In seramirezruiz/hertiestats2: Stats II - Tutorials

library(learnr)
library(palmerpenguins)
library(magrittr)
library(dplyr)
library(readr)
prejudice_df <- readr::read_csv("data/prejudice.csv")
tutorial_options(exercise.timelimit = 10)
knitr::opts_chunk$set(echo = FALSE)

Introduction

Welcome!

Welcome to our second tutorial for the Statistics II: Statistical Modeling & Causal Inference (with R) course.

The labs are designed to reinforce the material covered during the lectures by introducing you to hands-on applications.

The practical nature of our class means that our labs will be data-centered. Throughout our class, we will get acquinted with multiple packages of the tidyverse.

Though we expect that some of you may already know them, the tidyverse is a collection of R packages that share an underlying design, syntax, and structure. They will definitely make your life easier!!

Today, we will start with a brief introduction to data manipulation through the dplyr package.

In this tutorial, you will learn to:

• identify the purpose of a set of dplyr verbs
• write statements in tidy syntax
• apply dplyr verbs to solve your data manipulation challenges

This tutorial is partly based on R for Data Science, section 5.2, and Quantitative Politics with R, chapter 3.

What we will need today

We'll practice some wrangling in dplyr using data for penguin sizes recorded by Dr. Kristen Gorman and others at several islands in the Palmer Archipelago, Antarctica. Data are originally published in: Gorman KB, Williams TD, Fraser WR (2014) PLoS ONE 9(3): e90081. doi:10.1371/journal.pone.0090081

You do not need to import the data to work through this tutorial - the data are already here waiting behind the scenes.

But if you do ever want to use the penguins data outside of this tutorial, they now exist in the palmerpenguins package in R.

If you are ready to begin, click on!

Data Structure

Tidy data

Generally, we will encounter data in a tidy format. Tidy data refers to a way of mapping the structure of a data set. In a tidy data set:

1. Each variable forms a column.
2. Each observation forms a row.
3. Each type of observational unit forms a table

knitr::include_graphics("images/tidy_data.png")

The penguins data set

The 3 species of penguins in this data set are Adelie, Chinstrap and Gentoo.
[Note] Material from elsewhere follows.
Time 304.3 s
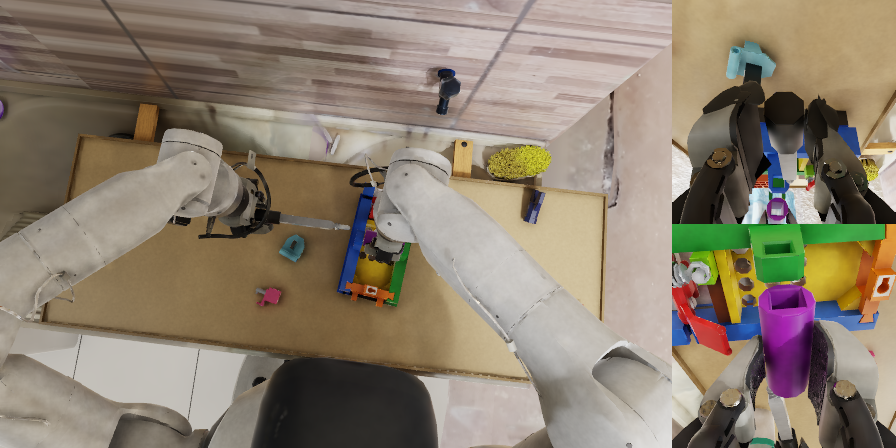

The data set contains 8 variables:

• species: a factor denoting the penguin species (Adelie, Chinstrap, or Gentoo)
• island: a factor denoting the island (in Palmer Archipelago, Antarctica) where observed
• culmen_length_mm: a number denoting length of the dorsal ridge of penguin bill (millimeters)
• culmen_depth_mm: a number denoting the depth of the penguin bill (millimeters)
• flipper_length_mm: an integer denoting penguin flipper length (millimeters)
• body_mass_g: an integer denoting penguin body mass (grams)
• sex: a factor denoting penguin sex (MALE, FEMALE)
• year an integer denoting the year of the record

knitr::include_graphics("images/penguins.png")

*Illustration by \@allisonhorst*

Let's explore the data set.

head() is a function that returns the first couple rows from a data frame. Write the R code required to explore the first observations of the penguins data set:

Notice that when you press 'Run', the output of the code is returned below it! So by pressing 'Run', you've run your first R code of the class!

head(penguins)

Manipulating with dplyr

What we will learn today

In this tutorial, you'll learn and practice examples using some functions in dplyr to work with data. Those are:

• select(): keep or exclude some columns
• filter(): keep rows that satisfy your conditions
• mutate(): add columns from existing data or edit existing columns
• group_by(): lets you define groups within your data set
• summarize(): get summary statistics
• arrange(): reorders the rows according to single or multiple variables

Let's get to work.

select()

The first verb (function) we will utilize is select(). We can employ it to manipulate our data based on columns. If you recall from our initial exploration of the data set there were eight variables attached to every observation. Do you recall them? If you do not, there is no problem. You can utilize names() to retrieve the names of the variables in a data frame.

names(penguins)

Say we are only interested in the species, island, and year variables of these data, we can utilize the following syntax:

select(data, columns)

Activity The following code chunk would select the variables we need. Can you adapt it, so that we keep the body_mass_g and sex variables as well?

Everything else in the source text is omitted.